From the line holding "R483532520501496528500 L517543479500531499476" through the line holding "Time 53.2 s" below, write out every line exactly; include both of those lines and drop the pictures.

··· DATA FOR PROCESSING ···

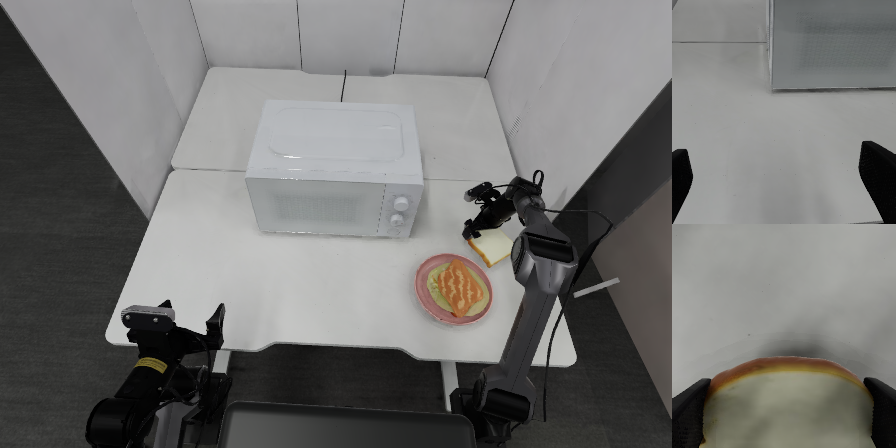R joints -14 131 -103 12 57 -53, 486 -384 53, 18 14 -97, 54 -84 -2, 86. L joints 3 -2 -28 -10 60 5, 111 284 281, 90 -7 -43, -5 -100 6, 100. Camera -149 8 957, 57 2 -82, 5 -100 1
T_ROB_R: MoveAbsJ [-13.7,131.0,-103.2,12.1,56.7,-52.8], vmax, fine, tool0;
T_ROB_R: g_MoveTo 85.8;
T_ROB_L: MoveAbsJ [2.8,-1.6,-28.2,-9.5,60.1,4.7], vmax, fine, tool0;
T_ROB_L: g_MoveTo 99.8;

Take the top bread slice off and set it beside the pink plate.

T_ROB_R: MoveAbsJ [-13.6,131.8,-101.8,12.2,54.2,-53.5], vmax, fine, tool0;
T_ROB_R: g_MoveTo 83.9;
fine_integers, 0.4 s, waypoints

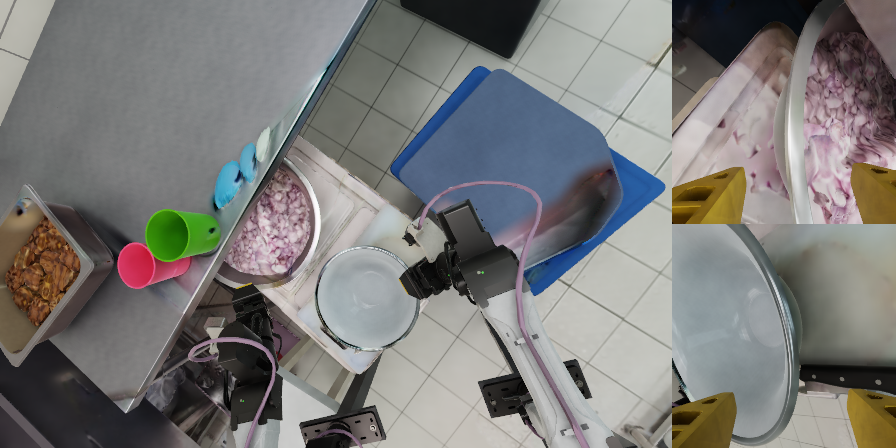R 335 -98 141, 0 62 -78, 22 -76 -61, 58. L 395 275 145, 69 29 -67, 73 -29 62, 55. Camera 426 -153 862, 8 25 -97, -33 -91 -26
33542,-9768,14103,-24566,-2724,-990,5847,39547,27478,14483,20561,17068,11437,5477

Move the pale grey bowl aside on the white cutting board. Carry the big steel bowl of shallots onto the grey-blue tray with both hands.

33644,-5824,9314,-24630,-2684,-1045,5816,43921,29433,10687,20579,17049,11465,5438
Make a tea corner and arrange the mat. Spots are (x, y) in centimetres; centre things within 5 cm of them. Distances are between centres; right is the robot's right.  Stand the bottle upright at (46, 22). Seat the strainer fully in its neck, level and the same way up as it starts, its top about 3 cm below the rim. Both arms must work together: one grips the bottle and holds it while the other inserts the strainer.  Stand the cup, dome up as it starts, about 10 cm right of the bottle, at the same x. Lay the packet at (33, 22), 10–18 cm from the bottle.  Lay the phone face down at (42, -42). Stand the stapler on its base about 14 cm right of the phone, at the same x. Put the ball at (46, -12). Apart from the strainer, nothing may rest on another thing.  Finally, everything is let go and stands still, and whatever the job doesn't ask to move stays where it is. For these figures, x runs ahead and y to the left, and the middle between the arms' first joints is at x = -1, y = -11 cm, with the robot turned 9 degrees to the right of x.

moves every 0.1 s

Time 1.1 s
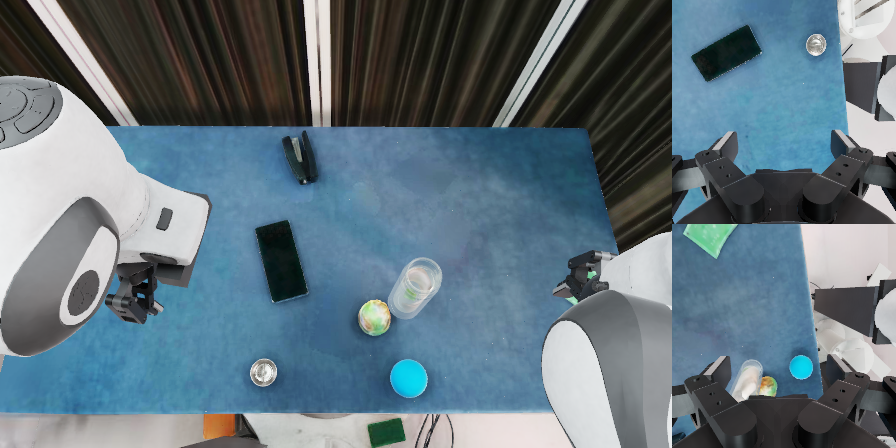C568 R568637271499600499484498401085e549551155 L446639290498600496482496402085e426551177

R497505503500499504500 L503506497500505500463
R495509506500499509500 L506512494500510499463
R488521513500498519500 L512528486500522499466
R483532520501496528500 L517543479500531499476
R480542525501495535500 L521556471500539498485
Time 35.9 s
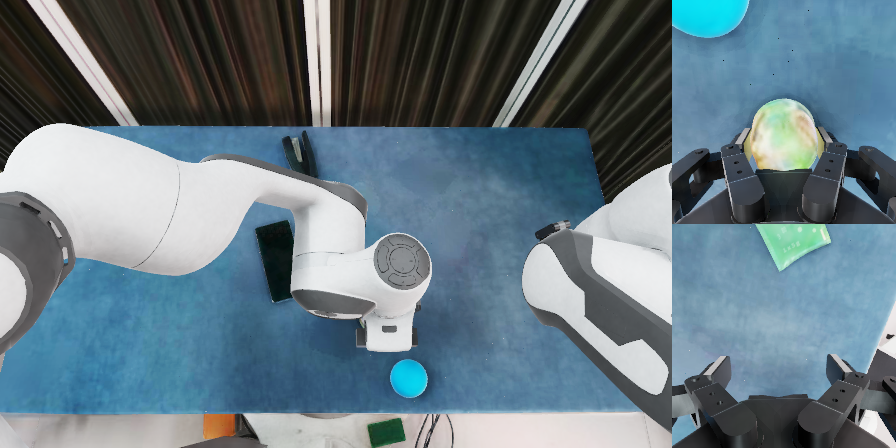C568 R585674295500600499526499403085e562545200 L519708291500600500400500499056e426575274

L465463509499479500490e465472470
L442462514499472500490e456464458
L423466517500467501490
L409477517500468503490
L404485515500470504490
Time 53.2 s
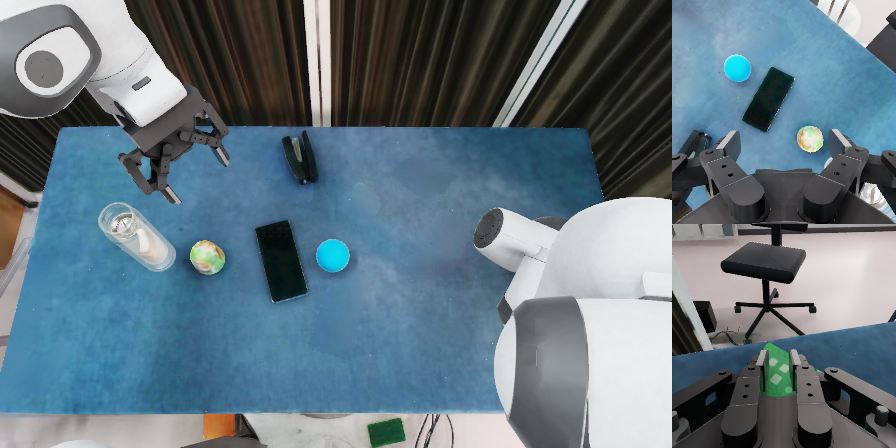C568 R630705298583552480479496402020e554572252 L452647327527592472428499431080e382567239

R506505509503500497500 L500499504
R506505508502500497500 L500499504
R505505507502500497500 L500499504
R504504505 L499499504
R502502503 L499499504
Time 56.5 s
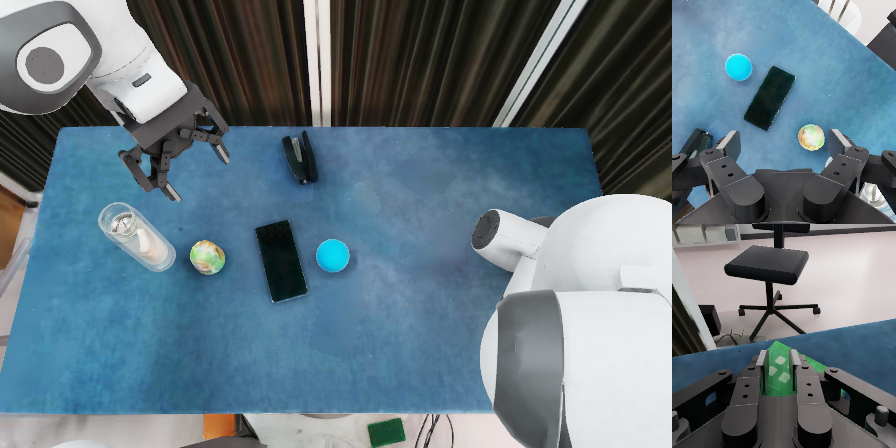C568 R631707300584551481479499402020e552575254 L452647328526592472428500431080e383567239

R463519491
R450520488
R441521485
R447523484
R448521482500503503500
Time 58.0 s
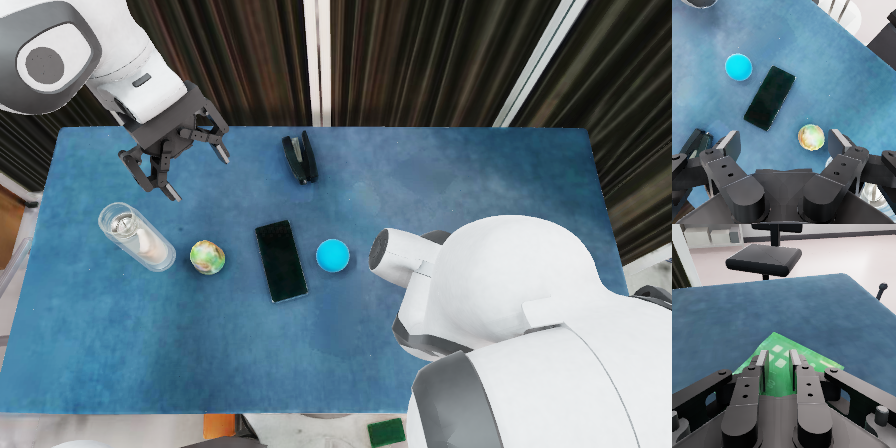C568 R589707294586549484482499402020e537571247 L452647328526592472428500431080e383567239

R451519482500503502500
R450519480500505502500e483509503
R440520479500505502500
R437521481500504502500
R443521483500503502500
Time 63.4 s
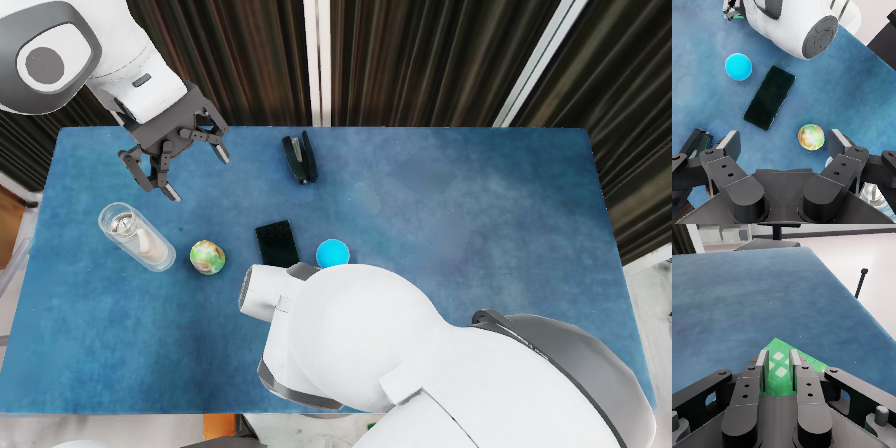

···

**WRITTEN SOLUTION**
R483532520501496528500 L517543479500531499476
R480542525501495535500 L521556471500539498485
Time 35.9 s
C568 R585674295500600499526499403085e562545200 L519708291500600500400500499056e426575274

L465463509499479500490e465472470
L442462514499472500490e456464458
L423466517500467501490
L409477517500468503490
L404485515500470504490
Time 53.2 s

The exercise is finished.